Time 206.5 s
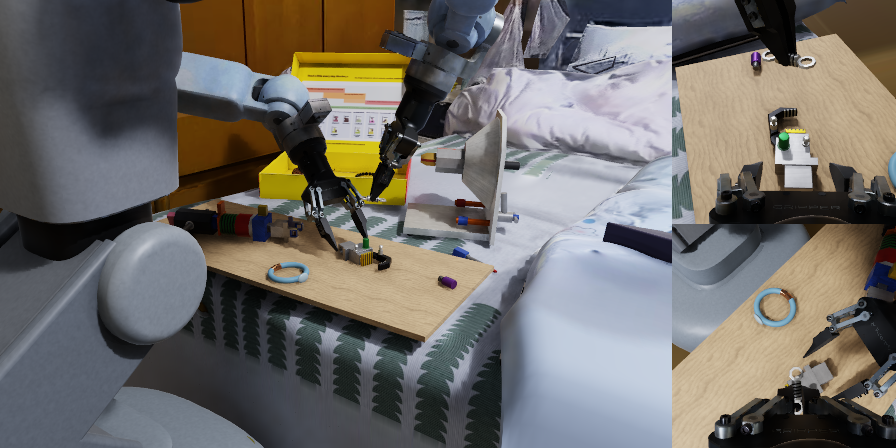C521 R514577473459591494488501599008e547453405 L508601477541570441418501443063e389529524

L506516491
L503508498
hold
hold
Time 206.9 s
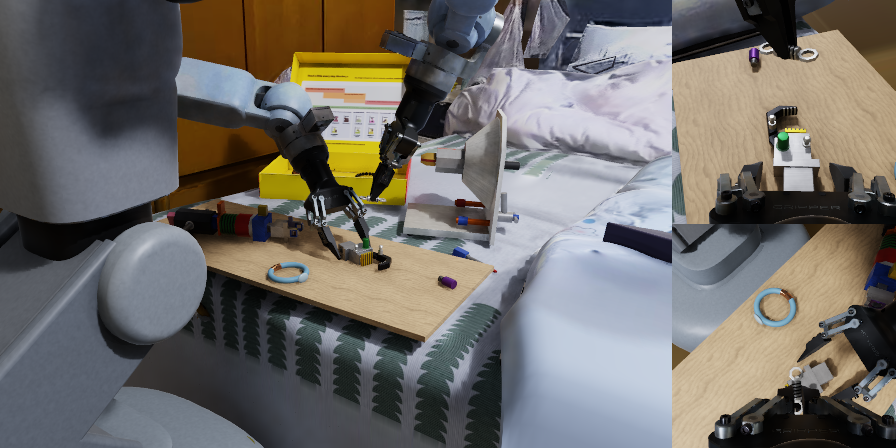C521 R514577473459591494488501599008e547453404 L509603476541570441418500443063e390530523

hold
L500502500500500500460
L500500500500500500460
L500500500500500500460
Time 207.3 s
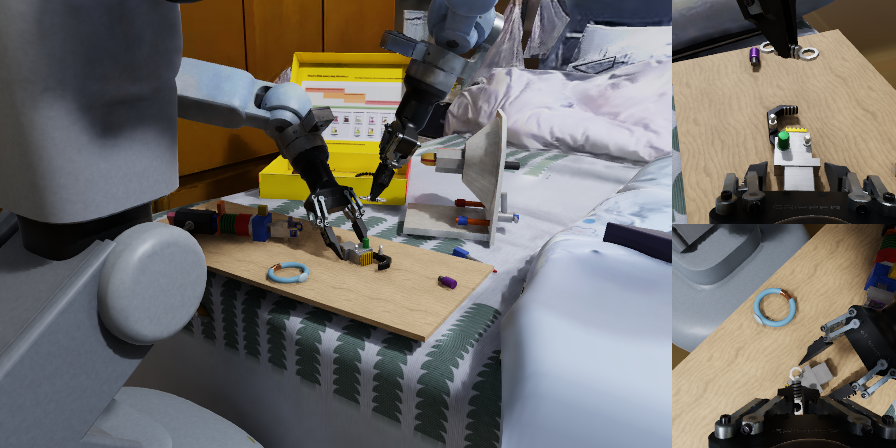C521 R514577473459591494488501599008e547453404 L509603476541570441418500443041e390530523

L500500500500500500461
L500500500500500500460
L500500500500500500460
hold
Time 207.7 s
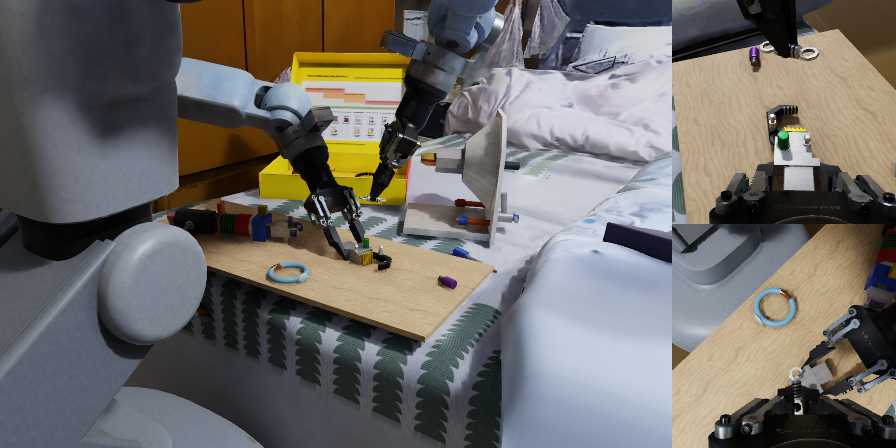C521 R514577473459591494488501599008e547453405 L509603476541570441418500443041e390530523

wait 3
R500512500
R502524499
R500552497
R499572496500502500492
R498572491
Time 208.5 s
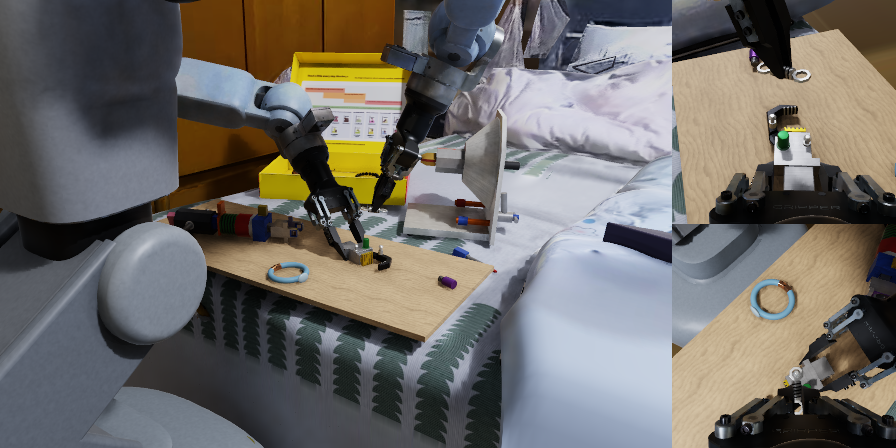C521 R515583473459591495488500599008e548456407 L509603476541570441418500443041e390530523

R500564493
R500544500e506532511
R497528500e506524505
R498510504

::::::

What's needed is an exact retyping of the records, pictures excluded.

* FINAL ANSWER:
Time 206.5 s
C521 R514577473459591494488501599008e547453405 L508601477541570441418501443063e389529524

L506516491
L503508498
hold
hold
Time 206.9 s
C521 R514577473459591494488501599008e547453404 L509603476541570441418500443063e390530523

hold
L500502500500500500460
L500500500500500500460
L500500500500500500460
Time 207.3 s
C521 R514577473459591494488501599008e547453404 L509603476541570441418500443041e390530523

L500500500500500500461
L500500500500500500460
L500500500500500500460
hold
Time 207.7 s
C521 R514577473459591494488501599008e547453405 L509603476541570441418500443041e390530523

wait 3
R500512500
R502524499
R500552497
R499572496500502500492
R498572491
Time 208.5 s
C521 R515583473459591495488500599008e548456407 L509603476541570441418500443041e390530523

R500564493
R500544500e506532511
R497528500e506524505
R498510504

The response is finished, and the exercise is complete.